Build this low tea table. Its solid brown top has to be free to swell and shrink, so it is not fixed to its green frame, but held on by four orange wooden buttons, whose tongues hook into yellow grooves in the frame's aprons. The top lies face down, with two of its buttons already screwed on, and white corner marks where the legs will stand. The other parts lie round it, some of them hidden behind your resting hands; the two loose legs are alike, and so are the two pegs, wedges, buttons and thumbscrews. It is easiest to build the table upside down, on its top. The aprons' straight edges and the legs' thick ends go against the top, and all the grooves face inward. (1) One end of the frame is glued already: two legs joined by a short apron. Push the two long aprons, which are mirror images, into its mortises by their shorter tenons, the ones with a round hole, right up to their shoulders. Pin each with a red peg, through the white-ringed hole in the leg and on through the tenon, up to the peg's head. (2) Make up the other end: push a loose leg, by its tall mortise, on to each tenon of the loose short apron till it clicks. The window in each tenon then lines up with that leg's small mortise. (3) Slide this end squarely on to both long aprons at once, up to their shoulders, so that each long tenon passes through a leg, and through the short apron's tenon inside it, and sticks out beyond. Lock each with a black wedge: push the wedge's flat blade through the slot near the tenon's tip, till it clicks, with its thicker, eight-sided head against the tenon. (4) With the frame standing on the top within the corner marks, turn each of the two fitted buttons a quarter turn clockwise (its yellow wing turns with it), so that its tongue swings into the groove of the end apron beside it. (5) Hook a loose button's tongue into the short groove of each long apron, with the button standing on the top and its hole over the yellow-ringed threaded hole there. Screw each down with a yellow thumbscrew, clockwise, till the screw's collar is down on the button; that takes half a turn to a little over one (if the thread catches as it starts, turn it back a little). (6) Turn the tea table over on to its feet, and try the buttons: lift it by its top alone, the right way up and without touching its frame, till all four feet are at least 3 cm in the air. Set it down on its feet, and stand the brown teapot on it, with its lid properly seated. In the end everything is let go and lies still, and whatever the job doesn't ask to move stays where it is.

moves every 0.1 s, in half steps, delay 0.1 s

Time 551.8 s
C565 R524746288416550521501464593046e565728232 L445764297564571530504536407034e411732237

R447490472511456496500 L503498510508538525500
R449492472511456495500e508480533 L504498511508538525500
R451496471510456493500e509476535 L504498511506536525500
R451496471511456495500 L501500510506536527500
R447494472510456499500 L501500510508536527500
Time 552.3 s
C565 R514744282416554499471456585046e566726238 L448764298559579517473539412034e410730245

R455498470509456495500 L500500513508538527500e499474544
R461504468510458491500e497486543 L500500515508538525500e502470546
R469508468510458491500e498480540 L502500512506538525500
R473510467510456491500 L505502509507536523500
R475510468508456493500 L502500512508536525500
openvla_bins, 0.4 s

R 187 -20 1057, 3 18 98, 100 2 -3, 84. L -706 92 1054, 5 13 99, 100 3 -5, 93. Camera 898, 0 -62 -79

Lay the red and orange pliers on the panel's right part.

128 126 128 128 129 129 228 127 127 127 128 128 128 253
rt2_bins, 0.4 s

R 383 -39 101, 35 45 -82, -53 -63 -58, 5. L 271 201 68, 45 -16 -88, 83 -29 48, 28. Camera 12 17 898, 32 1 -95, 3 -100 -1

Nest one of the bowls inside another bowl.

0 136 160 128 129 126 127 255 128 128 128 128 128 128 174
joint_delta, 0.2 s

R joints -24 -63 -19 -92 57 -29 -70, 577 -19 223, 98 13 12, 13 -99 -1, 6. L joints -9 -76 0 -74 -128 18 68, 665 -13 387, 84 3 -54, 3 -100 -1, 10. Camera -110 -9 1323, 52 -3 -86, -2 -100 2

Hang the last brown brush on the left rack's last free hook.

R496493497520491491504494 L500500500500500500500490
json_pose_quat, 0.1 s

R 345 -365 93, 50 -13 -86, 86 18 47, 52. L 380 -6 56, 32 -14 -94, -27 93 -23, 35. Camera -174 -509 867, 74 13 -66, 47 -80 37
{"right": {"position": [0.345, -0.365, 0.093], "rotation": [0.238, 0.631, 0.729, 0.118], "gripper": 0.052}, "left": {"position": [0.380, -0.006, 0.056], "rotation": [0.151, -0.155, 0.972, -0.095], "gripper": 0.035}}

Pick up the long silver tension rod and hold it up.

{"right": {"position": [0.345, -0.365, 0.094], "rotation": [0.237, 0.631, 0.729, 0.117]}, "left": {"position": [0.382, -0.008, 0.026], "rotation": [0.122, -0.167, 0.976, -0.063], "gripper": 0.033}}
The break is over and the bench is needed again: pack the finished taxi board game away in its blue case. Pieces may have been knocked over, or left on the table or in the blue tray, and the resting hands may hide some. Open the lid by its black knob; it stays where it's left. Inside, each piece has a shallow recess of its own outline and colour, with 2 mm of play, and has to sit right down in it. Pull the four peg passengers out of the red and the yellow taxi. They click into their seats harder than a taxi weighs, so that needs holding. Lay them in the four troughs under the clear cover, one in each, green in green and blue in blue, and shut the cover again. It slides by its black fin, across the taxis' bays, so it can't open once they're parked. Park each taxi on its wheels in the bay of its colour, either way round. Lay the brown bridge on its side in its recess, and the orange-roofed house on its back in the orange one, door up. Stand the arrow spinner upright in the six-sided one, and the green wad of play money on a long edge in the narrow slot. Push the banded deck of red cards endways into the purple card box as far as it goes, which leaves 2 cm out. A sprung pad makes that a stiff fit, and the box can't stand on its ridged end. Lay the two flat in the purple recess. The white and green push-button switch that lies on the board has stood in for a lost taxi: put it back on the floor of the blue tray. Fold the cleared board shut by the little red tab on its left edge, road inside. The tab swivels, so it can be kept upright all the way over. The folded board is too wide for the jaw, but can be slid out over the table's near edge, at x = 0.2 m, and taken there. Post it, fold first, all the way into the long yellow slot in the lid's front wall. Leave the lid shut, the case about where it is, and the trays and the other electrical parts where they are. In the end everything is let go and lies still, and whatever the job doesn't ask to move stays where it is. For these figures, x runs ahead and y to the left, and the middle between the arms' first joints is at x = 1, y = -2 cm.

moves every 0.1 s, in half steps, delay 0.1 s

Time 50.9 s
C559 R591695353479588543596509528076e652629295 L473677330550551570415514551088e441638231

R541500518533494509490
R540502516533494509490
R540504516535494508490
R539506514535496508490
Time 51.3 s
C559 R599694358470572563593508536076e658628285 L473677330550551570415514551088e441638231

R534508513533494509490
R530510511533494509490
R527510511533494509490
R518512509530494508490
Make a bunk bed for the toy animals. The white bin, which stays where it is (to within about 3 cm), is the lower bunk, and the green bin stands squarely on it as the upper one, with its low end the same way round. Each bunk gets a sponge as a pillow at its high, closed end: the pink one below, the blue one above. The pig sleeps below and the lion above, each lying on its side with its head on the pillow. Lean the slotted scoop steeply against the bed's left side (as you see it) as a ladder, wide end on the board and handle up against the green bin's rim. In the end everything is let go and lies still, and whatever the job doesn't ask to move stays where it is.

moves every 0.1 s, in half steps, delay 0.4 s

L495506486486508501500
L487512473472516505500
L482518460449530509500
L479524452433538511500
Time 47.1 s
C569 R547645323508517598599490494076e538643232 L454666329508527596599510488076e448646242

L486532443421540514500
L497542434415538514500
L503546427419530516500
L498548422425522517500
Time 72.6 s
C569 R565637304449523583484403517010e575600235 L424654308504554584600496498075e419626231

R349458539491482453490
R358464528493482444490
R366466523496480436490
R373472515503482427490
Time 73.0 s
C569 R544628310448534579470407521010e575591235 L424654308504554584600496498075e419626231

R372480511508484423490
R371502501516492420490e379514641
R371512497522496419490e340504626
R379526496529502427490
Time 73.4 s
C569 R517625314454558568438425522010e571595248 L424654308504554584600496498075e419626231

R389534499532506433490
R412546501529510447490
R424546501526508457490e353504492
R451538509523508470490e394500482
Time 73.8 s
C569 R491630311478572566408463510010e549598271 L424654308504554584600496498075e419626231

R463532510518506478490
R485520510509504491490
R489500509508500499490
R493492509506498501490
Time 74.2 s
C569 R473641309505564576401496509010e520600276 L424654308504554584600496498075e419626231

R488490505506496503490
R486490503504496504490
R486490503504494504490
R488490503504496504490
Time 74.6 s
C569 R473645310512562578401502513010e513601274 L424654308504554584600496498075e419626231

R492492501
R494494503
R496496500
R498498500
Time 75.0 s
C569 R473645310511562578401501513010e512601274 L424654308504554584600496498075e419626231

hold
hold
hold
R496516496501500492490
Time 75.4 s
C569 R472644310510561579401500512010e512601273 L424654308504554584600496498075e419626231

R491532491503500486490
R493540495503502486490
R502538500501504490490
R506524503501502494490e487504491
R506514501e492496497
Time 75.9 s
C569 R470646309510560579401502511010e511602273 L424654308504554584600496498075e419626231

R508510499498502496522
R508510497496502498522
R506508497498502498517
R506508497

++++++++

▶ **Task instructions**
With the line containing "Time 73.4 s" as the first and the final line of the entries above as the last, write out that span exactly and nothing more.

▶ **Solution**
Time 73.4 s
C569 R517625314454558568438425522010e571595248 L424654308504554584600496498075e419626231

R389534499532506433490
R412546501529510447490
R424546501526508457490e353504492
R451538509523508470490e394500482
Time 73.8 s
C569 R491630311478572566408463510010e549598271 L424654308504554584600496498075e419626231

R463532510518506478490
R485520510509504491490
R489500509508500499490
R493492509506498501490
Time 74.2 s
C569 R473641309505564576401496509010e520600276 L424654308504554584600496498075e419626231

R488490505506496503490
R486490503504496504490
R486490503504494504490
R488490503504496504490
Time 74.6 s
C569 R473645310512562578401502513010e513601274 L424654308504554584600496498075e419626231

R492492501
R494494503
R496496500
R498498500
Time 75.0 s
C569 R473645310511562578401501513010e512601274 L424654308504554584600496498075e419626231

hold
hold
hold
R496516496501500492490
Time 75.4 s
C569 R472644310510561579401500512010e512601273 L424654308504554584600496498075e419626231

R491532491503500486490
R493540495503502486490
R502538500501504490490
R506524503501502494490e487504491
R506514501e492496497
Time 75.9 s
C569 R470646309510560579401502511010e511602273 L424654308504554584600496498075e419626231

R508510499498502496522
R508510497496502498522
R506508497498502498517
R506508497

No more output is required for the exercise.